Another way to look at this is though an analysis called cojoint analysis. This method, in its most basic form, measures consumer behavior by comparing two products and then asks users how much of a premium they would pay for one over the other (it can also measure price influencing variables in a single product, but that's another post). In our example, this means that even though both products (ChesapeakeMan and Ironman) started out at say $375, the Ironman price could be continually raised until it hit $575 - $625 before people would begin questioning whether they were receiving enough perceived value for the price.

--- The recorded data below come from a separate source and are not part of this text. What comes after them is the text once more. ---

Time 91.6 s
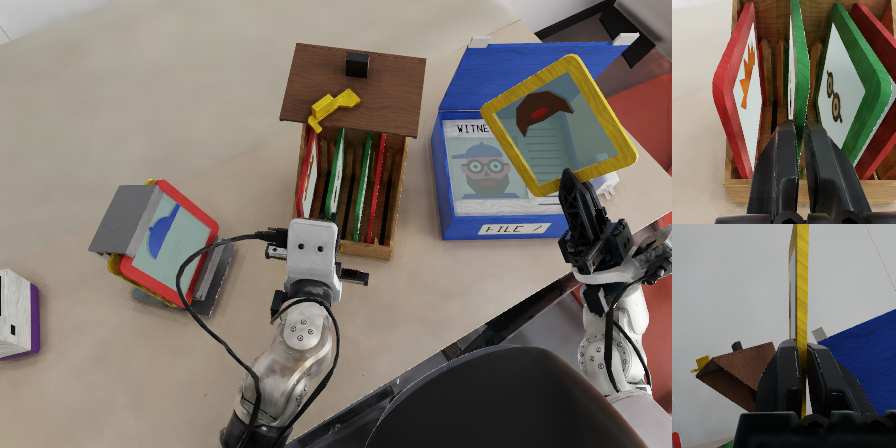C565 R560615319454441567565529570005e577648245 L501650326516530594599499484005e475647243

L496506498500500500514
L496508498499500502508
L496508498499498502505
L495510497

How does this translate overall? In 1980, Valerie Silk, who at the time was running a chain of health clubs, was asked to help oversee the management of a Hawaii Ironman race being put on by John Collins as U.S. Navy Commander. After managing or directing a number or races, Valerie Silk, who had by then become an owner of the Hawaii Triathlon Corporation, sold the rights to the Ironman brand to Dr. James P. Gills (a buy that redefines "busy") for $3 million in 1989. Jump forward to 2008. Rhode Island-based Providence Equity Partners, which manages about $21 billion in investments, purchases World Triathlon Corp. (established by Dr. Gills), which by then stages or licenses rights to 53 Ironman and half-Ironman distances annually, for an undisclosed sum. Estimates put the price between $50 – 80 million.
While there are a lot of takeaways here, I think one of the main ones is simply an understanding that great brands are built around a strong set of core values and an unwavering commitment to constantly delivering the best experience possible. It will certainly be interesting to see where Ironman goes from here.